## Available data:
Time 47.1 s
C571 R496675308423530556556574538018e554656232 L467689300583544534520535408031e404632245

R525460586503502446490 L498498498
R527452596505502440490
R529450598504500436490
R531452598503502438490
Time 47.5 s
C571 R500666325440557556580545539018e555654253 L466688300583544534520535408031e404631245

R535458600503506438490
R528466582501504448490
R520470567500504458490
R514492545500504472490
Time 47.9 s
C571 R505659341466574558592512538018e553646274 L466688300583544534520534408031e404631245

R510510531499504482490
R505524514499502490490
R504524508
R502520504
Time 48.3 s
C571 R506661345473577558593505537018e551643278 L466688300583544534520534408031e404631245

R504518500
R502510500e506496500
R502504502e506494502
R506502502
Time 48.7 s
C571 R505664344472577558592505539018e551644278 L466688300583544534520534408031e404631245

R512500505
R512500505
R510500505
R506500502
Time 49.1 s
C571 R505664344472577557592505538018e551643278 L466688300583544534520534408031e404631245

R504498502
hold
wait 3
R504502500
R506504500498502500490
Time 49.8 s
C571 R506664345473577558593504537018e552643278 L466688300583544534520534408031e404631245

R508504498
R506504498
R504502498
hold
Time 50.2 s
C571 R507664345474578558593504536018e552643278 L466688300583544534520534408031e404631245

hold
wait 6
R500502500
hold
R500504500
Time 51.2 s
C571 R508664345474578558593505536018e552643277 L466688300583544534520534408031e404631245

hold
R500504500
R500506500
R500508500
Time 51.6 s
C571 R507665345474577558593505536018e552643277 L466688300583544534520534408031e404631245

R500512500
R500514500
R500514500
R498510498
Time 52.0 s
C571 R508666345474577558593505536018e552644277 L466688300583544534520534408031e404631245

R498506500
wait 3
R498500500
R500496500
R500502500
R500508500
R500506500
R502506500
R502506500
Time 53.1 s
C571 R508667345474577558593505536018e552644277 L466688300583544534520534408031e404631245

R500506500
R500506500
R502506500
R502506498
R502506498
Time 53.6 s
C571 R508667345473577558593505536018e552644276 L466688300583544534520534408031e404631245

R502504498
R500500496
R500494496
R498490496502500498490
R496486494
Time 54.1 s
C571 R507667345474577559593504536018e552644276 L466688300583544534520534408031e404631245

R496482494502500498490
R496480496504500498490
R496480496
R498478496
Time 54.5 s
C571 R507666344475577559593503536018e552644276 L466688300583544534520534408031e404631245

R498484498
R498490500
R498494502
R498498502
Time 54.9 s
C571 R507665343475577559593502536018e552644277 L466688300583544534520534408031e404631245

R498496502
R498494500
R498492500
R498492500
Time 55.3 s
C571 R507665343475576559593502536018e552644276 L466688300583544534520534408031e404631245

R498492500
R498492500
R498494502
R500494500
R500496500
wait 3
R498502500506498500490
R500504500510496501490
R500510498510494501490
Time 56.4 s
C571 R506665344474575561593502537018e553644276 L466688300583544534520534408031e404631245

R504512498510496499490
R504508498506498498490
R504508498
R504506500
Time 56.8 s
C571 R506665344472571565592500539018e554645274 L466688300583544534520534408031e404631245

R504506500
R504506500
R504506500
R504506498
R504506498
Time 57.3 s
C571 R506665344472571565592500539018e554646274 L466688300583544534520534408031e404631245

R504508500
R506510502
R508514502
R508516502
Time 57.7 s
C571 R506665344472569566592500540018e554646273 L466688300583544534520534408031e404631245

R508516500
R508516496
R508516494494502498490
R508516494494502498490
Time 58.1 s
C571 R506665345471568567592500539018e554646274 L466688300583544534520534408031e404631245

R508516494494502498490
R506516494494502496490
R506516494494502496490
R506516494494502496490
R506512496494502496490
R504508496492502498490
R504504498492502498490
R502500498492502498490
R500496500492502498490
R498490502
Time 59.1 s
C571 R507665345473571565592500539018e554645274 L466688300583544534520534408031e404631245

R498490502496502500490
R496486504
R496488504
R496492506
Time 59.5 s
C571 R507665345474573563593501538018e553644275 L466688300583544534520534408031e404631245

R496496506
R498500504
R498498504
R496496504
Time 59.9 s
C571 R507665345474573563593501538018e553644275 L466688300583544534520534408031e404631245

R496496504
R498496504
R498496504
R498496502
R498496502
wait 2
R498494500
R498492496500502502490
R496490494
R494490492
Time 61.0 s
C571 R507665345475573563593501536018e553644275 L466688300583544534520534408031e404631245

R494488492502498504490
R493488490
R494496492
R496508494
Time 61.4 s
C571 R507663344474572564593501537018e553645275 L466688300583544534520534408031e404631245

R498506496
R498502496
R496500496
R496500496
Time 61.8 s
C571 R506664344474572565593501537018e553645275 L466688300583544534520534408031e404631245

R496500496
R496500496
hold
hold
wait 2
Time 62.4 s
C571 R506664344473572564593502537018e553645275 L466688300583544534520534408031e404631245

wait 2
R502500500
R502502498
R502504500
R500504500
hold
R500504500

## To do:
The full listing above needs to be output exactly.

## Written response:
Time 47.1 s
C571 R496675308423530556556574538018e554656232 L467689300583544534520535408031e404632245

R525460586503502446490 L498498498
R527452596505502440490
R529450598504500436490
R531452598503502438490
Time 47.5 s
C571 R500666325440557556580545539018e555654253 L466688300583544534520535408031e404631245

R535458600503506438490
R528466582501504448490
R520470567500504458490
R514492545500504472490
Time 47.9 s
C571 R505659341466574558592512538018e553646274 L466688300583544534520534408031e404631245

R510510531499504482490
R505524514499502490490
R504524508
R502520504
Time 48.3 s
C571 R506661345473577558593505537018e551643278 L466688300583544534520534408031e404631245

R504518500
R502510500e506496500
R502504502e506494502
R506502502
Time 48.7 s
C571 R505664344472577558592505539018e551644278 L466688300583544534520534408031e404631245

R512500505
R512500505
R510500505
R506500502
Time 49.1 s
C571 R505664344472577557592505538018e551643278 L466688300583544534520534408031e404631245

R504498502
hold
wait 3
R504502500
R506504500498502500490
Time 49.8 s
C571 R506664345473577558593504537018e552643278 L466688300583544534520534408031e404631245

R508504498
R506504498
R504502498
hold
Time 50.2 s
C571 R507664345474578558593504536018e552643278 L466688300583544534520534408031e404631245

hold
wait 6
R500502500
hold
R500504500
Time 51.2 s
C571 R508664345474578558593505536018e552643277 L466688300583544534520534408031e404631245

hold
R500504500
R500506500
R500508500
Time 51.6 s
C571 R507665345474577558593505536018e552643277 L466688300583544534520534408031e404631245

R500512500
R500514500
R500514500
R498510498
Time 52.0 s
C571 R508666345474577558593505536018e552644277 L466688300583544534520534408031e404631245

R498506500
wait 3
R498500500
R500496500
R500502500
R500508500
R500506500
R502506500
R502506500
Time 53.1 s
C571 R508667345474577558593505536018e552644277 L466688300583544534520534408031e404631245

R500506500
R500506500
R502506500
R502506498
R502506498
Time 53.6 s
C571 R508667345473577558593505536018e552644276 L466688300583544534520534408031e404631245

R502504498
R500500496
R500494496
R498490496502500498490
R496486494
Time 54.1 s
C571 R507667345474577559593504536018e552644276 L466688300583544534520534408031e404631245

R496482494502500498490
R496480496504500498490
R496480496
R498478496
Time 54.5 s
C571 R507666344475577559593503536018e552644276 L466688300583544534520534408031e404631245

R498484498
R498490500
R498494502
R498498502
Time 54.9 s
C571 R507665343475577559593502536018e552644277 L466688300583544534520534408031e404631245

R498496502
R498494500
R498492500
R498492500
Time 55.3 s
C571 R507665343475576559593502536018e552644276 L466688300583544534520534408031e404631245

R498492500
R498492500
R498494502
R500494500
R500496500
wait 3
R498502500506498500490
R500504500510496501490
R500510498510494501490
Time 56.4 s
C571 R506665344474575561593502537018e553644276 L466688300583544534520534408031e404631245

R504512498510496499490
R504508498506498498490
R504508498
R504506500
Time 56.8 s
C571 R506665344472571565592500539018e554645274 L466688300583544534520534408031e404631245

R504506500
R504506500
R504506500
R504506498
R504506498
Time 57.3 s
C571 R506665344472571565592500539018e554646274 L466688300583544534520534408031e404631245

R504508500
R506510502
R508514502
R508516502
Time 57.7 s
C571 R506665344472569566592500540018e554646273 L466688300583544534520534408031e404631245

R508516500
R508516496
R508516494494502498490
R508516494494502498490
Time 58.1 s
C571 R506665345471568567592500539018e554646274 L466688300583544534520534408031e404631245

R508516494494502498490
R506516494494502496490
R506516494494502496490
R506516494494502496490
R506512496494502496490
R504508496492502498490
R504504498492502498490
R502500498492502498490
R500496500492502498490
R498490502
Time 59.1 s
C571 R507665345473571565592500539018e554645274 L466688300583544534520534408031e404631245

R498490502496502500490
R496486504
R496488504
R496492506
Time 59.5 s
C571 R507665345474573563593501538018e553644275 L466688300583544534520534408031e404631245

R496496506
R498500504
R498498504
R496496504
Time 59.9 s
C571 R507665345474573563593501538018e553644275 L466688300583544534520534408031e404631245

R496496504
R498496504
R498496504
R498496502
R498496502
wait 2
R498494500
R498492496500502502490
R496490494
R494490492
Time 61.0 s
C571 R507665345475573563593501536018e553644275 L466688300583544534520534408031e404631245

R494488492502498504490
R493488490
R494496492
R496508494
Time 61.4 s
C571 R507663344474572564593501537018e553645275 L466688300583544534520534408031e404631245

R498506496
R498502496
R496500496
R496500496
Time 61.8 s
C571 R506664344474572565593501537018e553645275 L466688300583544534520534408031e404631245

R496500496
R496500496
hold
hold
wait 2
Time 62.4 s
C571 R506664344473572564593502537018e553645275 L466688300583544534520534408031e404631245

wait 2
R502500500
R502502498
R502504500
R500504500
hold
R500504500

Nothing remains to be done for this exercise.